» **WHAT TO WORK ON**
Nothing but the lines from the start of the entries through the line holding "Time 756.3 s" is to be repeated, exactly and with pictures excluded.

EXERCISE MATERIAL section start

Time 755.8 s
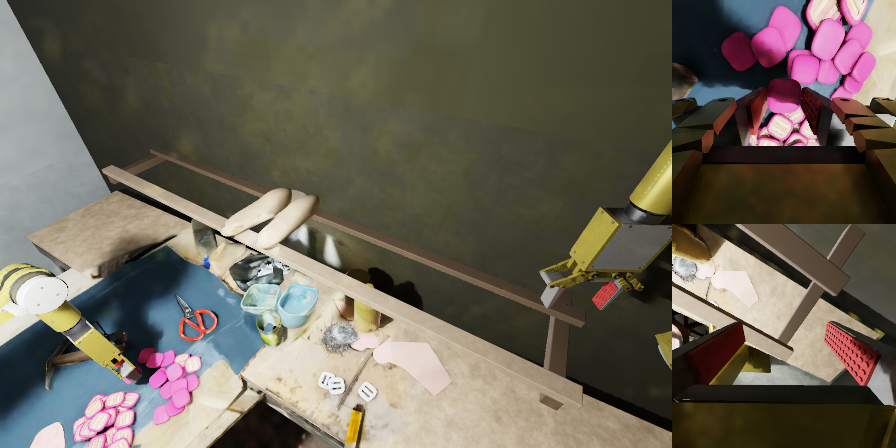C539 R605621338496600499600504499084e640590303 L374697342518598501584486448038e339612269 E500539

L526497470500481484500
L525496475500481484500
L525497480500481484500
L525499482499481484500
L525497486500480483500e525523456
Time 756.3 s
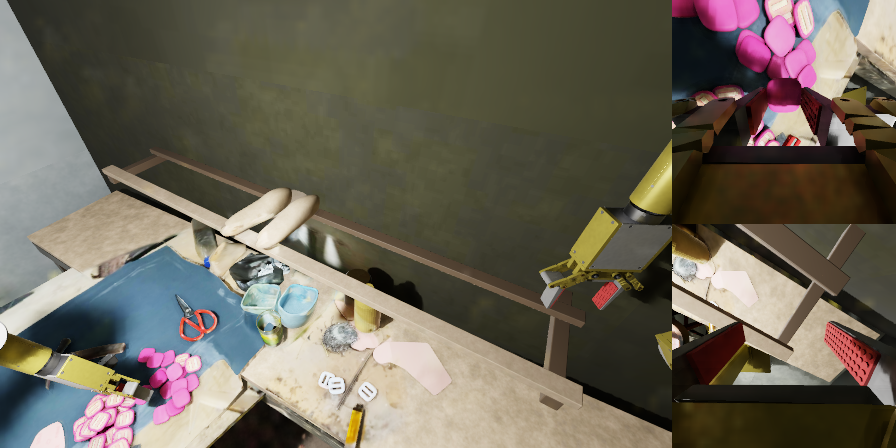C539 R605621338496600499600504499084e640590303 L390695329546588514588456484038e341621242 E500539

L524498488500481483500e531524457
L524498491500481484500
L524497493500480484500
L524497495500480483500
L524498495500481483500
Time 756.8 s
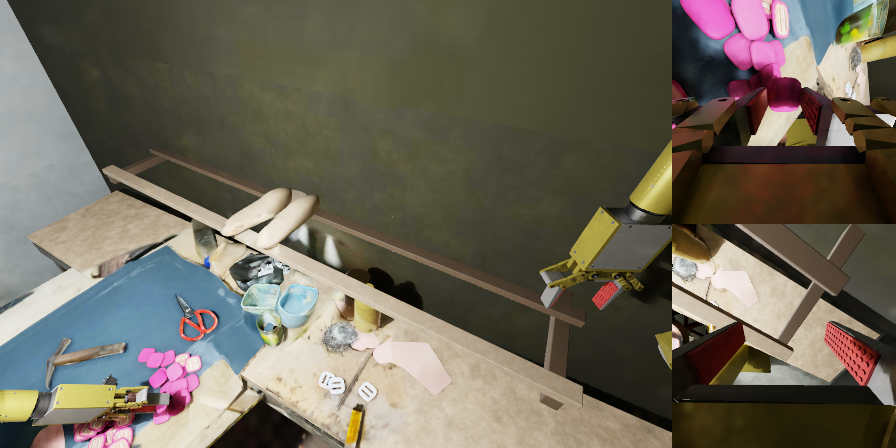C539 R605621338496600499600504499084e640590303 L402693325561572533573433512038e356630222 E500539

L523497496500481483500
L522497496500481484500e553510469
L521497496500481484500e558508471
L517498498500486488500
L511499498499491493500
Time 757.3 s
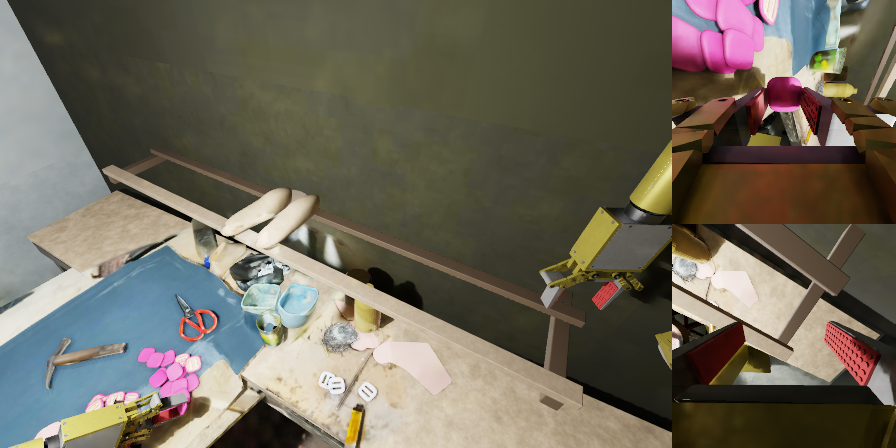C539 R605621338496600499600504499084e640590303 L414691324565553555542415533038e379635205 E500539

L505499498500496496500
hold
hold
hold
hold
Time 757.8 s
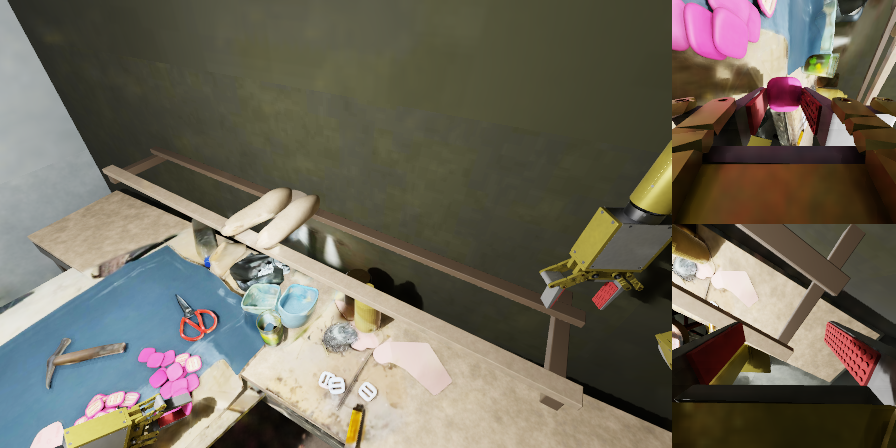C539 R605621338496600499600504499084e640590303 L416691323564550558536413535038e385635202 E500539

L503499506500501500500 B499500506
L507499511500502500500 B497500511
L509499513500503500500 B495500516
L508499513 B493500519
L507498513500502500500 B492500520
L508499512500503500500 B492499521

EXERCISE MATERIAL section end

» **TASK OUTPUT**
Time 755.8 s
C539 R605621338496600499600504499084e640590303 L374697342518598501584486448038e339612269 E500539

L526497470500481484500
L525496475500481484500
L525497480500481484500
L525499482499481484500
L525497486500480483500e525523456
Time 756.3 s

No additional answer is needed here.